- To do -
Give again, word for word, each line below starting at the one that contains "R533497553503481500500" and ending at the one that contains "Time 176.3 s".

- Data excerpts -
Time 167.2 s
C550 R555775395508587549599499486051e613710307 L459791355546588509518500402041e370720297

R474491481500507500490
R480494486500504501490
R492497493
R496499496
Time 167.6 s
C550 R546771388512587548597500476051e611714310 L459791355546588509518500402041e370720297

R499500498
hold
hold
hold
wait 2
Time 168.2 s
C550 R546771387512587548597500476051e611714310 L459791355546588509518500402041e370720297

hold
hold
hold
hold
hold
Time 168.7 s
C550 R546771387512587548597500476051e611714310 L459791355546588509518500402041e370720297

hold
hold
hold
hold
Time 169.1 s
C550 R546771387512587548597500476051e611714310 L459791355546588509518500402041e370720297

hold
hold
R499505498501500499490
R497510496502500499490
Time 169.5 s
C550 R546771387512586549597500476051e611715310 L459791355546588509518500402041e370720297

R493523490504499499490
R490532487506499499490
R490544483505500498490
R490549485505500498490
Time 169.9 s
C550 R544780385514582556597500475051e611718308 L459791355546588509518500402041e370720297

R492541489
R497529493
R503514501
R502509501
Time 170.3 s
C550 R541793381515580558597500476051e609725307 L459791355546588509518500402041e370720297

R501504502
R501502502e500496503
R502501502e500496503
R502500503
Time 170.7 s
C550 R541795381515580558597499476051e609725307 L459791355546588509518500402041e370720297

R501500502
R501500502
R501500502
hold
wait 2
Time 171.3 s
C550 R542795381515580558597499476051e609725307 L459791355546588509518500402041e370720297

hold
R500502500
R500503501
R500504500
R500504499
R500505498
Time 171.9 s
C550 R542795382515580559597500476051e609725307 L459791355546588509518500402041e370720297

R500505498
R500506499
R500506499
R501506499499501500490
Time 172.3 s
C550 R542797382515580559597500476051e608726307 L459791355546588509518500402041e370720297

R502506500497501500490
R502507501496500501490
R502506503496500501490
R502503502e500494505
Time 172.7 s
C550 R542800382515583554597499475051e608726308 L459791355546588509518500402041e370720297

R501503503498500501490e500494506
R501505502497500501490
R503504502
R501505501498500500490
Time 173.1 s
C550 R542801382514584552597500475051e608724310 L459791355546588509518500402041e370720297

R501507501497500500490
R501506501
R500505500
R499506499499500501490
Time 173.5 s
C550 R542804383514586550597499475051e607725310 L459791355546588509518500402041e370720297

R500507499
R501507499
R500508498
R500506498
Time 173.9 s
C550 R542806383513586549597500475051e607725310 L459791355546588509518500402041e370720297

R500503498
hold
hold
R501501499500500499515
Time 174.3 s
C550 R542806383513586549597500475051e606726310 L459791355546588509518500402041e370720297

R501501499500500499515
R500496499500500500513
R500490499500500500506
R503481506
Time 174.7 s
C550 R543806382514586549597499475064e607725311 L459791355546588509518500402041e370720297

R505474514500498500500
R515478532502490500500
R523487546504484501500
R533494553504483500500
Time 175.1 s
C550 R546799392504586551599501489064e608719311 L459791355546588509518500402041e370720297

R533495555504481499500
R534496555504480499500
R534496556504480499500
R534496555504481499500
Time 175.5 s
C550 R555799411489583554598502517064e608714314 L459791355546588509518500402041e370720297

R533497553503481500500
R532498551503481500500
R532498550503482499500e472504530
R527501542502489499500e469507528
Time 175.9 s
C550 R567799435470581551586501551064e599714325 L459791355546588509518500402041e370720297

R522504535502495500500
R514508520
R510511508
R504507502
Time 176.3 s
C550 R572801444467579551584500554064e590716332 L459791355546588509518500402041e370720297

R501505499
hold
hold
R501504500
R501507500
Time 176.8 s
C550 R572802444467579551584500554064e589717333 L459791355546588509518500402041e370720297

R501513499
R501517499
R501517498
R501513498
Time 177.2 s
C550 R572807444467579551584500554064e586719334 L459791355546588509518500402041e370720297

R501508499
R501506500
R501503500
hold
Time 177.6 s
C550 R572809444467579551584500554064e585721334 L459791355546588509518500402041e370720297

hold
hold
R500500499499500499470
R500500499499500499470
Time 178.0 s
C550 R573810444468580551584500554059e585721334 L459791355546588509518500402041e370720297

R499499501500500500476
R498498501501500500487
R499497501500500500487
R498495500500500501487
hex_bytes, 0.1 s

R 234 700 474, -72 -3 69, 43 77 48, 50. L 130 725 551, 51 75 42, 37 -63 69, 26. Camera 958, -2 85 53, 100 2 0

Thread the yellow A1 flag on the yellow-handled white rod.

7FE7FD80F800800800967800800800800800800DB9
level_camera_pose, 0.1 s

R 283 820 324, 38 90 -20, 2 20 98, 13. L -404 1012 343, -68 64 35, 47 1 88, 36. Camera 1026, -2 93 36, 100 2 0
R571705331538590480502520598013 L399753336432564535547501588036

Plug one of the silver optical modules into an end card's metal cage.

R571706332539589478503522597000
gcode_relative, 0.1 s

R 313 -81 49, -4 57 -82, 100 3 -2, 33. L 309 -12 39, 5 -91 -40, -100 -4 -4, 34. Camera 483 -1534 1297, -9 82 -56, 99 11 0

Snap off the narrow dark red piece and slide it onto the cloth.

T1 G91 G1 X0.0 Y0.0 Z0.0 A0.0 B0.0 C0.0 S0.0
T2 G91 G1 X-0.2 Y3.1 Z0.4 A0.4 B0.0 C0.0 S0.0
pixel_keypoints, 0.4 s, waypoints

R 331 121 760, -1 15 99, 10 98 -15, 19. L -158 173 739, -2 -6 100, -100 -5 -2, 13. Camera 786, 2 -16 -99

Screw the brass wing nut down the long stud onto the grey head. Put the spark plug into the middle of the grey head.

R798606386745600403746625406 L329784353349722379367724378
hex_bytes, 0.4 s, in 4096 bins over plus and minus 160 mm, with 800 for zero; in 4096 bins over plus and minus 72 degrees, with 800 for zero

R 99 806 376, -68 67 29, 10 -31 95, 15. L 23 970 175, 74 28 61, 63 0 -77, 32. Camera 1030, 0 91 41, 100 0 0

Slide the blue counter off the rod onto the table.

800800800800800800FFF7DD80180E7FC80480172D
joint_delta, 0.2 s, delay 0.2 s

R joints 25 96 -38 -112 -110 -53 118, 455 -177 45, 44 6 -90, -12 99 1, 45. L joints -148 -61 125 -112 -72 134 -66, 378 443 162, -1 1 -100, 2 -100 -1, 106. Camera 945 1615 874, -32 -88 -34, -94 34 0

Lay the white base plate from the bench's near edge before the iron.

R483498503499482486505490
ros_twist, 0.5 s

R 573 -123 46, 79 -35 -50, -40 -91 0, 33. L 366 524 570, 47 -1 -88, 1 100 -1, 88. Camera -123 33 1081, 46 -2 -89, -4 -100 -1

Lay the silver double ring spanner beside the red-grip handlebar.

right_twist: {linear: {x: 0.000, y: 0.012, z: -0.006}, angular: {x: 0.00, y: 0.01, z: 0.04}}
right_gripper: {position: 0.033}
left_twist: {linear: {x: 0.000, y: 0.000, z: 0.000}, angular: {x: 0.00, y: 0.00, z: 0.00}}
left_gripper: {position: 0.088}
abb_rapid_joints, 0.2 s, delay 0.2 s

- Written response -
R533497553503481500500
R532498551503481500500
R532498550503482499500e472504530
R527501542502489499500e469507528
Time 175.9 s
C550 R567799435470581551586501551064e599714325 L459791355546588509518500402041e370720297

R522504535502495500500
R514508520
R510511508
R504507502
Time 176.3 s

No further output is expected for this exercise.